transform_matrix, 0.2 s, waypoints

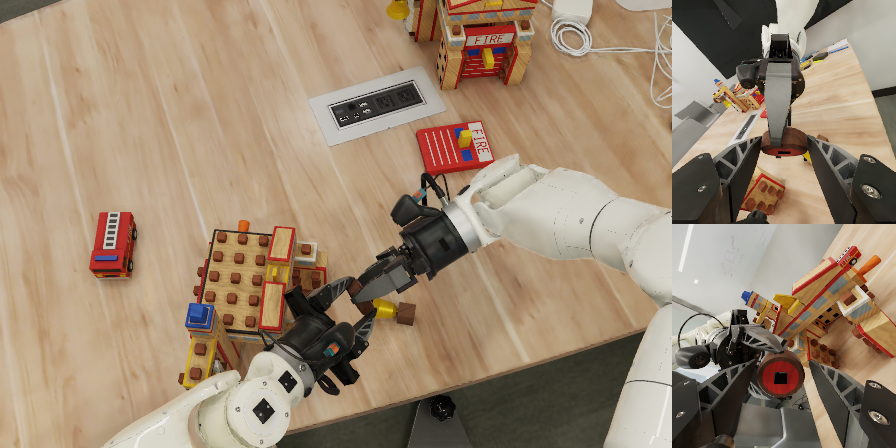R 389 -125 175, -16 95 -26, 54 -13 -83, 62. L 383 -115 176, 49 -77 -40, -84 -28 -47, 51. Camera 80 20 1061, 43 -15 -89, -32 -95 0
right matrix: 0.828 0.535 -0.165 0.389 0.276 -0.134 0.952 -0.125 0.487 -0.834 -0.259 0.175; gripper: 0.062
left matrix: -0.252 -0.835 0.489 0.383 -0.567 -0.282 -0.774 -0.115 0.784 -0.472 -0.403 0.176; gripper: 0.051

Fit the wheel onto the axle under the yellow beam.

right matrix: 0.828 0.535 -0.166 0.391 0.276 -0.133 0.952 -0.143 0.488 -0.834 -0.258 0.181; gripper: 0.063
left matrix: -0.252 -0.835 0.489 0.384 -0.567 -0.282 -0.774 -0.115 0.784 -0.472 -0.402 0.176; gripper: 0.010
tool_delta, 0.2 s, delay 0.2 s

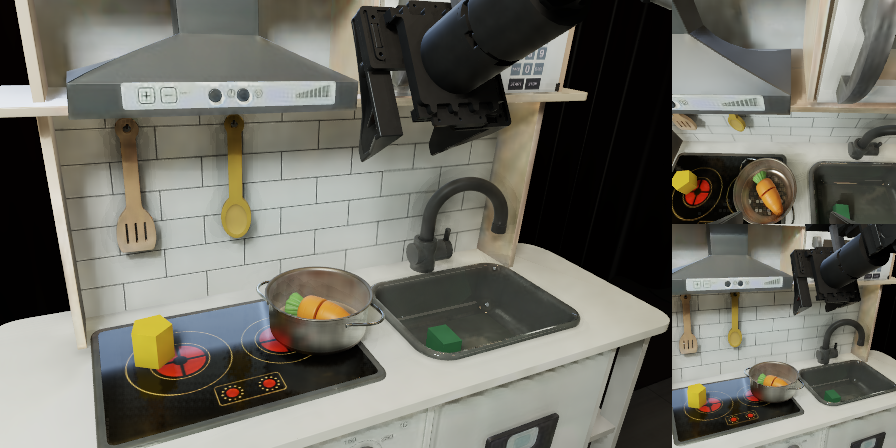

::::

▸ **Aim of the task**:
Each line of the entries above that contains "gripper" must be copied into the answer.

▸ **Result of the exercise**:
right matrix: 0.828 0.535 -0.165 0.389 0.276 -0.134 0.952 -0.125 0.487 -0.834 -0.259 0.175; gripper: 0.062
left matrix: -0.252 -0.835 0.489 0.383 -0.567 -0.282 -0.774 -0.115 0.784 -0.472 -0.403 0.176; gripper: 0.051
right matrix: 0.828 0.535 -0.166 0.391 0.276 -0.133 0.952 -0.143 0.488 -0.834 -0.258 0.181; gripper: 0.063
left matrix: -0.252 -0.835 0.489 0.384 -0.567 -0.282 -0.774 -0.115 0.784 -0.472 -0.402 0.176; gripper: 0.010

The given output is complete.